I just installed my ORC Racing Ogura Twin Plate on my R33 GTR.. these clutches are a push type & the R33 box is a Pull type. So whilst I was installing the new box & the new clutch we needed the adapters to convert the box from pull to push cost $350 from Nissan for genuine parts. But damn, this cluch and flywheel make such a difference it's amazing. I believe these have the lightest flywheels at around 4kg's and you can tell too. The revving is now so linear and smooth, I actually feel boost comming on ~500rpm earlier. As far as embarrasing moments.. well hey I'm getting use to em, after 2days it's getting easier, the clutch pedal is not bad at all "I dunno what everyones on about how hard they are" in fact it's feels quite normal, maybe a tad harder than the standard pull singles. But definately feels tight and sure. These are also serviceable, so if the clutch dies, you can rebuild them for ~$1000. But the best thing I have to say is that sound... it's freaks everyone out, when you engaged the clutch the Rattle is awesome, cars next to you look and think "what the?" I love rolling all my mechanic mates who claim to be the be all and end all of performance tuners. I'd go past and see'em and tell them to listen to this sound and tell me what it is as I'm worried about it.. they all say "definately your thrust bearing is gone!!" ;) get's em all the time.

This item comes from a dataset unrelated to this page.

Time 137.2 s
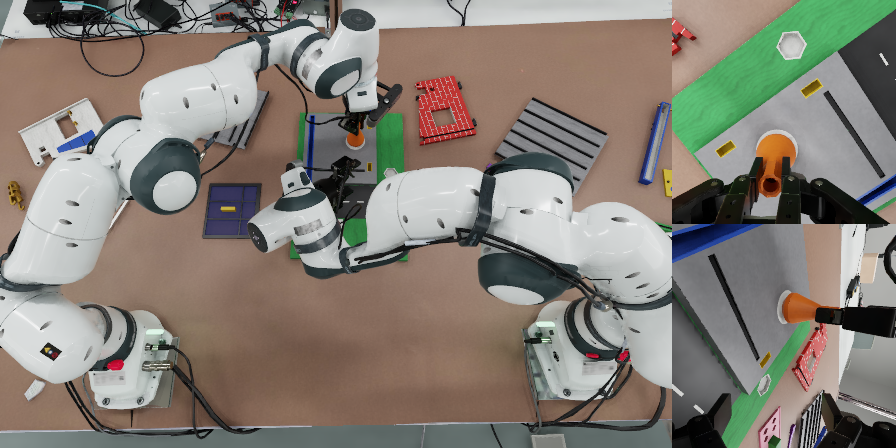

Amatuers..

Link to comment
https://www.sau.com.au/forums/topic/41433-nismo-clutches/#findComment-870113
Share on other sites

I agree with 51jay, th nismo Gmax is a 'hard to get used to' clutch, but it is tough with a good launch ability. Its either on or its off..............you can dump it hard and it just bogs down and goes.

But...................it makes my skyline bloody suicidal to drive in the rain. You dump the clutch, the wheels spin, the motor revs, you make more boost, the wheels spin harder, the motor revs harder, you make more boost etc etc etc You do the best launches on a wet day, and you don't even want to do it [f@#ckin' hard to explain to the cops who are right behind you].

Link to comment
https://www.sau.com.au/forums/topic/41433-nismo-clutches/#findComment-870197
Share on other sites

meshmesh..... Glad you like it....i won't say told you so !!. Never said they were hard..as in heavy.. just the opposit.. they feel like standard. But they are on or off!!! heehee!

The Nismo doesn't rattle like the others.

Tridentt150v.....hahaha!....you haven't mastered it yet....I have no problems taking off in the wet....even with cops behind me.

Link to comment
https://www.sau.com.au/forums/topic/41433-nismo-clutches/#findComment-870216
Share on other sites

meshmesh ahhh ok, so we still don't know how the ORC goes...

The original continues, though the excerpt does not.